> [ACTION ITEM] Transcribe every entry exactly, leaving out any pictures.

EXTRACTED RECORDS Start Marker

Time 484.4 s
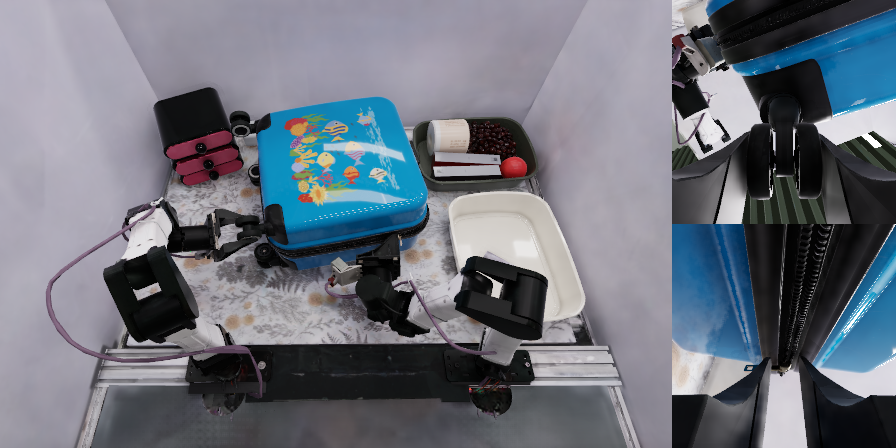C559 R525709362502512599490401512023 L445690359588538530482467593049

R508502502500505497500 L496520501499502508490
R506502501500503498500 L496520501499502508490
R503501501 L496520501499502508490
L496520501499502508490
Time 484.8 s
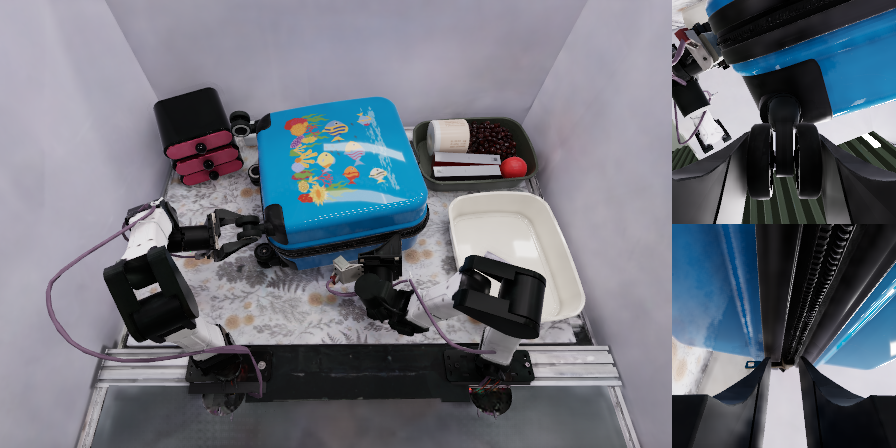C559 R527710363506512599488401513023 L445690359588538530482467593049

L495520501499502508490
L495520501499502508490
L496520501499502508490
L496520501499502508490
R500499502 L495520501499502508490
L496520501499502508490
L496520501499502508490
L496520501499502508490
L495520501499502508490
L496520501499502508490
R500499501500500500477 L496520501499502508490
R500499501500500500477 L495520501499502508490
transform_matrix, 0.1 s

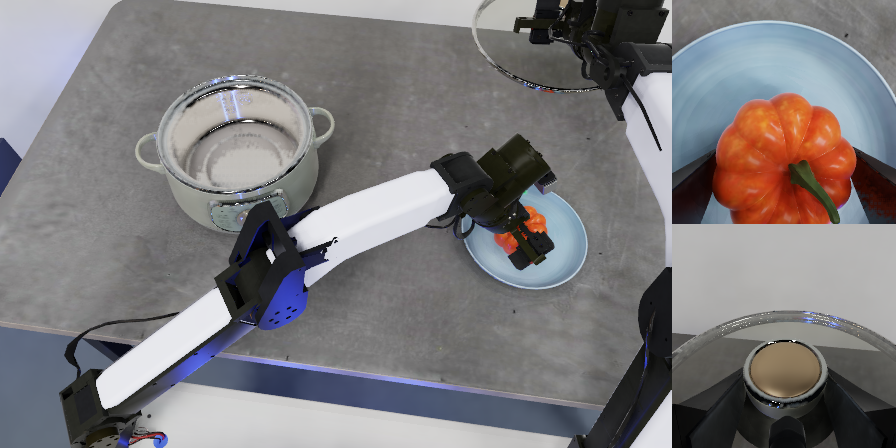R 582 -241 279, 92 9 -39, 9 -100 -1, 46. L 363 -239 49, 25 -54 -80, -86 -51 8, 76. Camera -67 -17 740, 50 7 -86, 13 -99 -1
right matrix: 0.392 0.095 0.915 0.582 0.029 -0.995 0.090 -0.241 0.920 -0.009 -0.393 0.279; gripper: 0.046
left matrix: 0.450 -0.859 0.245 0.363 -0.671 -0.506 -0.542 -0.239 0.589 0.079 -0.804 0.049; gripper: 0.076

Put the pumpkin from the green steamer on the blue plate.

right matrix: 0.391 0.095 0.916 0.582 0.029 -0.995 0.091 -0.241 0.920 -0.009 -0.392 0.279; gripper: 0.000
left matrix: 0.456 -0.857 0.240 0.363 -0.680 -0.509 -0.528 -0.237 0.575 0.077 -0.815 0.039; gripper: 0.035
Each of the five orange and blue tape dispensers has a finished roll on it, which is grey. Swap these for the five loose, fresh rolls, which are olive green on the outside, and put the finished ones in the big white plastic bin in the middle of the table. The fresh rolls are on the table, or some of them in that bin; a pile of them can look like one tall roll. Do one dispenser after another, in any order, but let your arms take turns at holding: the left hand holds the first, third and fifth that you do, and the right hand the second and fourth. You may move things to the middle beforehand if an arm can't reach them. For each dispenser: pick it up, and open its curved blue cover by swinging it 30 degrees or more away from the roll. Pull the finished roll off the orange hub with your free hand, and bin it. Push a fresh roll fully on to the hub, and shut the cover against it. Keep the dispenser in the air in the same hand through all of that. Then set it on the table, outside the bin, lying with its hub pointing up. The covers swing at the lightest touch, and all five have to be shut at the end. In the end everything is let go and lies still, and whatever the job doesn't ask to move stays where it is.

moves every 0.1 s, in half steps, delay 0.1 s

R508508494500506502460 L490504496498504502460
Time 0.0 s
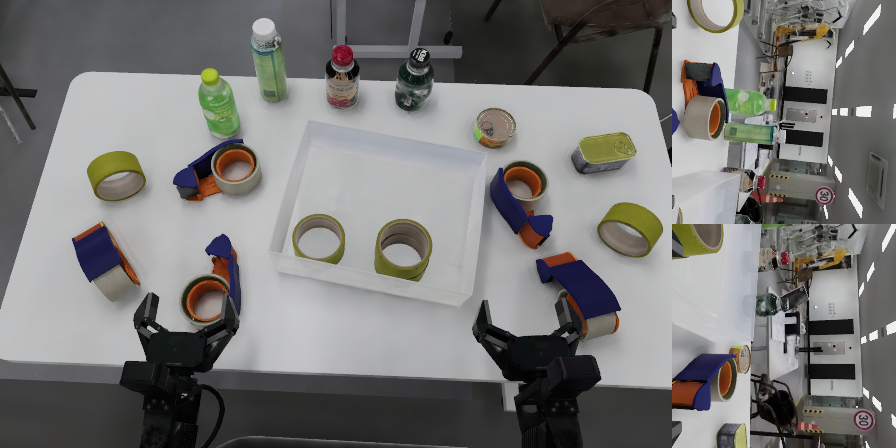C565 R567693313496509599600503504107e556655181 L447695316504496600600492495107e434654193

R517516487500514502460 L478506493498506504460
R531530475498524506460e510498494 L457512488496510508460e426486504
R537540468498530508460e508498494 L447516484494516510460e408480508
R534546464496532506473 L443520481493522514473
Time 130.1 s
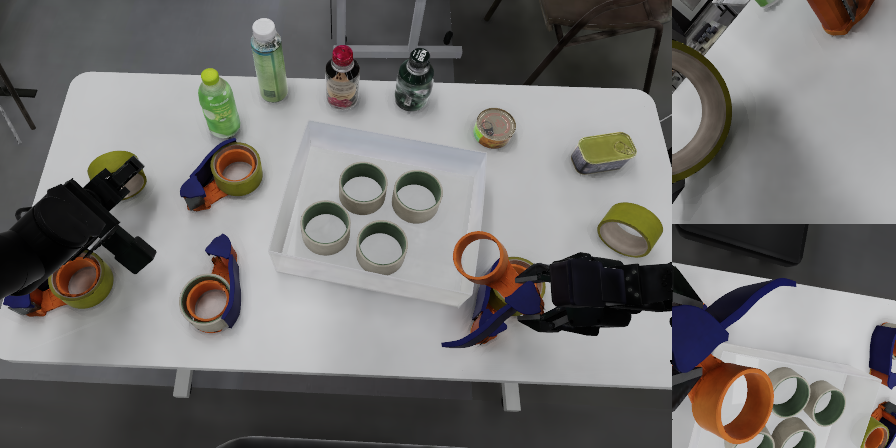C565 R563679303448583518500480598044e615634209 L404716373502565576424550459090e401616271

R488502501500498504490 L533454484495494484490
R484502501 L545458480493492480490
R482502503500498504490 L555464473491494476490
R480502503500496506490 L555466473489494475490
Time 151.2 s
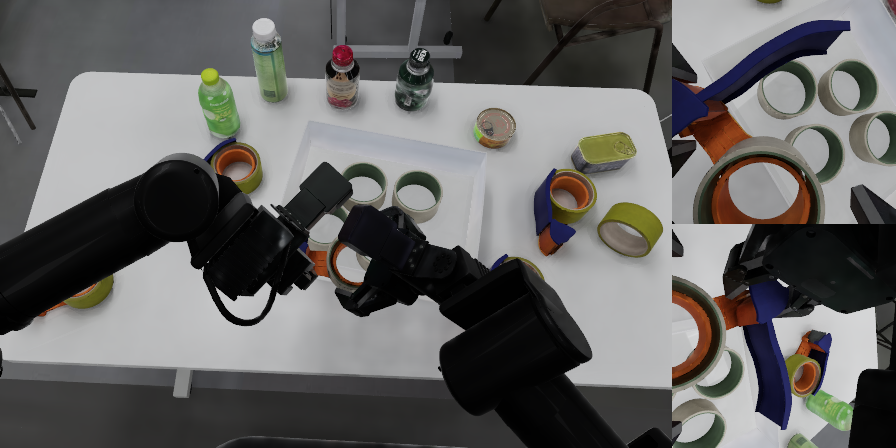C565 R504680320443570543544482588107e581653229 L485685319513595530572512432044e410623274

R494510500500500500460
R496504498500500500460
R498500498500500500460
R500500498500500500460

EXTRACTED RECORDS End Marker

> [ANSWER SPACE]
Time 484.4 s
C559 R525709362502512599490401512023 L445690359588538530482467593049

R508502502500505497500 L496520501499502508490
R506502501500503498500 L496520501499502508490
R503501501 L496520501499502508490
L496520501499502508490
Time 484.8 s
C559 R527710363506512599488401513023 L445690359588538530482467593049

L495520501499502508490
L495520501499502508490
L496520501499502508490
L496520501499502508490
R500499502 L495520501499502508490
L496520501499502508490
L496520501499502508490
L496520501499502508490
L495520501499502508490
L496520501499502508490
R500499501500500500477 L496520501499502508490
R500499501500500500477 L495520501499502508490
transform_matrix, 0.1 s

R 582 -241 279, 92 9 -39, 9 -100 -1, 46. L 363 -239 49, 25 -54 -80, -86 -51 8, 76. Camera -67 -17 740, 50 7 -86, 13 -99 -1
right matrix: 0.392 0.095 0.915 0.582 0.029 -0.995 0.090 -0.241 0.920 -0.009 -0.393 0.279; gripper: 0.046
left matrix: 0.450 -0.859 0.245 0.363 -0.671 -0.506 -0.542 -0.239 0.589 0.079 -0.804 0.049; gripper: 0.076

Put the pumpkin from the green steamer on the blue plate.

right matrix: 0.391 0.095 0.916 0.582 0.029 -0.995 0.091 -0.241 0.920 -0.009 -0.392 0.279; gripper: 0.000
left matrix: 0.456 -0.857 0.240 0.363 -0.680 -0.509 -0.528 -0.237 0.575 0.077 -0.815 0.039; gripper: 0.035
Each of the five orange and blue tape dispensers has a finished roll on it, which is grey. Swap these for the five loose, fresh rolls, which are olive green on the outside, and put the finished ones in the big white plastic bin in the middle of the table. The fresh rolls are on the table, or some of them in that bin; a pile of them can look like one tall roll. Do one dispenser after another, in any order, but let your arms take turns at holding: the left hand holds the first, third and fifth that you do, and the right hand the second and fourth. You may move things to the middle beforehand if an arm can't reach them. For each dispenser: pick it up, and open its curved blue cover by swinging it 30 degrees or more away from the roll. Pull the finished roll off the orange hub with your free hand, and bin it. Push a fresh roll fully on to the hub, and shut the cover against it. Keep the dispenser in the air in the same hand through all of that. Then set it on the table, outside the bin, lying with its hub pointing up. The covers swing at the lightest touch, and all five have to be shut at the end. In the end everything is let go and lies still, and whatever the job doesn't ask to move stays where it is.

moves every 0.1 s, in half steps, delay 0.1 s

R508508494500506502460 L490504496498504502460
Time 0.0 s
C565 R567693313496509599600503504107e556655181 L447695316504496600600492495107e434654193

R517516487500514502460 L478506493498506504460
R531530475498524506460e510498494 L457512488496510508460e426486504
R537540468498530508460e508498494 L447516484494516510460e408480508
R534546464496532506473 L443520481493522514473
Time 130.1 s
C565 R563679303448583518500480598044e615634209 L404716373502565576424550459090e401616271

R488502501500498504490 L533454484495494484490
R484502501 L545458480493492480490
R482502503500498504490 L555464473491494476490
R480502503500496506490 L555466473489494475490
Time 151.2 s
C565 R504680320443570543544482588107e581653229 L485685319513595530572512432044e410623274

R494510500500500500460
R496504498500500500460
R498500498500500500460
R500500498500500500460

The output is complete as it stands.